An OECD study found that countries belonging to RTAS might now have 20 or more different tariff rates for the same product.
Turning more specifically to RTAs the U.S. has negotiated recently, one thing stands out most clearly: the volume of trade affected is small. Aside from Australia, Chile, and Singapore, which are medium-sized trading partners, the other RTA participants have fairly insignificant volumes of trade with the U.S. All this points to the inherently political nature of some RTAs, which apparently were concluded primarily to cement diplomatic ties, forge new alliances, or
achieve other geopolitical objectives. Trade deals of this magnitude are not likely to create much momentum for RTAs with more significant economic players, such as the EU or Japan, or do much to stimulate WTO negotiations.
The selective nature of the product coverage of RTAs can be a problem too. I mentioned some of the benefits from the U.S.-Australia FTA. But domestic political pressures kept the U.S. from allowing any increase in sugar shipments from Australia and only minor increases in market access for Australian beef and dairy products. We cannot say with any certainty what the U.S. had to "pay" to take these sensitive commodities off the bargaining table, but we do know that Australia made fewer concessions in their internal investment and pharmaceutical schemes than might have been the case in a truly comprehensive negotiation. So to some extent U.S. business provided compensation to Australia in terms of lost concessions to protect our agricultural markets from imports.

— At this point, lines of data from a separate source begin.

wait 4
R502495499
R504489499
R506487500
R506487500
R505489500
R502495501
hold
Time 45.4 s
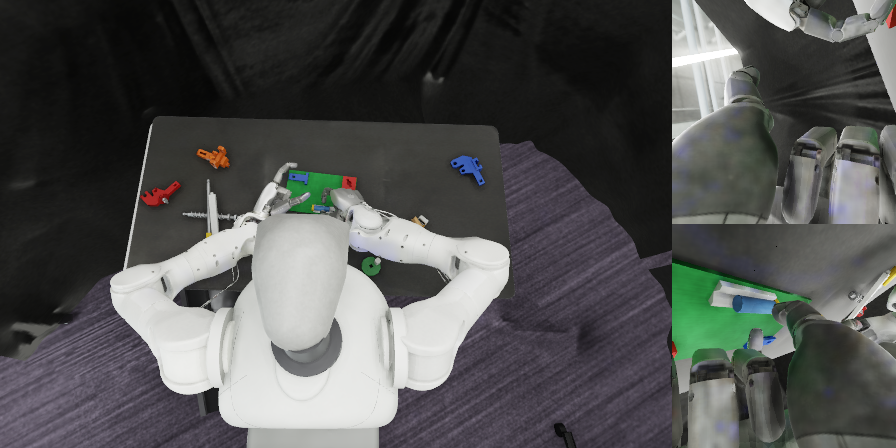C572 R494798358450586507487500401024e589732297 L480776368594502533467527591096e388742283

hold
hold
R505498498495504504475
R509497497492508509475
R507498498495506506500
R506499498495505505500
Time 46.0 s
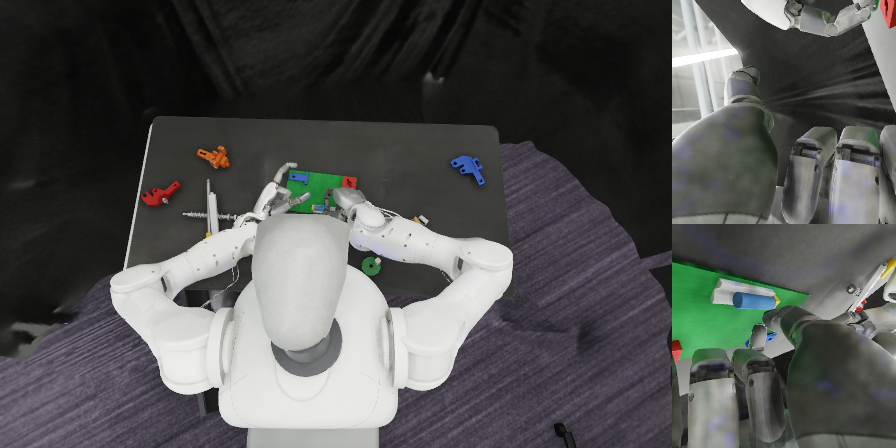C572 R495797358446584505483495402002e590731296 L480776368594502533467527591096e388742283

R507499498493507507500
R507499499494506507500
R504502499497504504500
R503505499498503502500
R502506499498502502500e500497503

Conclusion and the Way Forward
Let me sum up. I have described the recent spread of RTAs, which are accounting for an increasing volume of world trade. I also noted that RTAs can be consistent with WTO rules, but in the real world they do not always measure up to WTO criteria. The Doha Declaration mandated negotiations in this area, but little has happened in those talks to date. I then noted the pros and cons of RTAs. While they have many benefits, they also have costs. Left unchecked, they could lead to a fragmented trading system, a concern of the current WTO Director General.
There is a dilemma here. The slow pace of multilateral negotiations has given a greater impetus to bilateral and regional trade negotiations. But the very success of those negotiations can make liberalization on a multilateral scale that much more difficult as governments devote greater time and attention to deals that can be consummated quickly. They further detract from multilateral efforts by stretching already scarce negotiating resources, especially in developing
countries. Unless governments take care to balance their regional aspirations with global commitments, the end result could be Competitive Discrimination, as one economist has written, instead of the Competitive Liberalization espoused by Ambassador Zoellick.

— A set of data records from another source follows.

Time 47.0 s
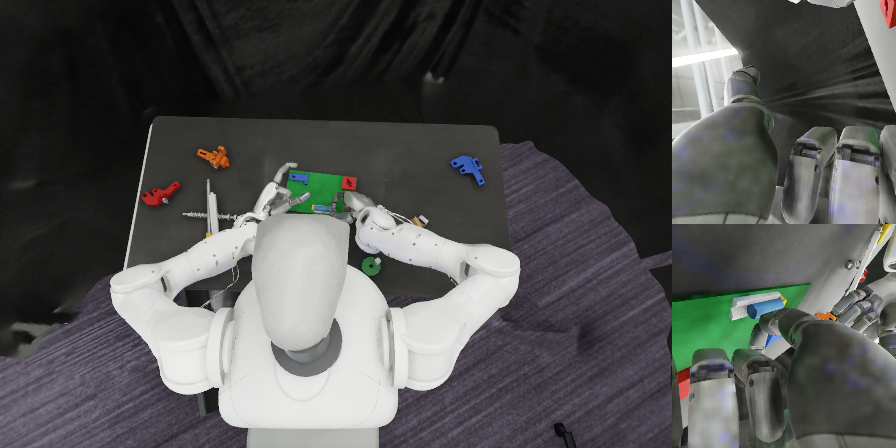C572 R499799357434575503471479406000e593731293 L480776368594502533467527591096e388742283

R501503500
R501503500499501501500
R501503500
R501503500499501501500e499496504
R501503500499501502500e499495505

At the end of the day, I believe we must keep in mind what OECD Ministers agreed to at their annual meeting in 2001. They concluded that RTAs can complement, but not substitute for, coherent multilateral rules and progressive multilateral liberalization.
That said, RTAs are a reality and will not go away. What is important then is to ensure that RTAs conform to WTO rules insofar as possible. That is why the negotiations to clarify and improve WTO existing rules and procedures with respect to RTAs are so critical. These negotiations deserve greater attention by WTO members so that the remarkable trend in trade liberalization begun after the end of World War II can continue unabated. That means that countries like the U.S. and Poland, with its new EU partners, must demonstrate the political will to make these discussions succeed and therefore pave the way for renewed trade negotiations in 2004 and beyond multilaterally as well as regionally and bilaterally.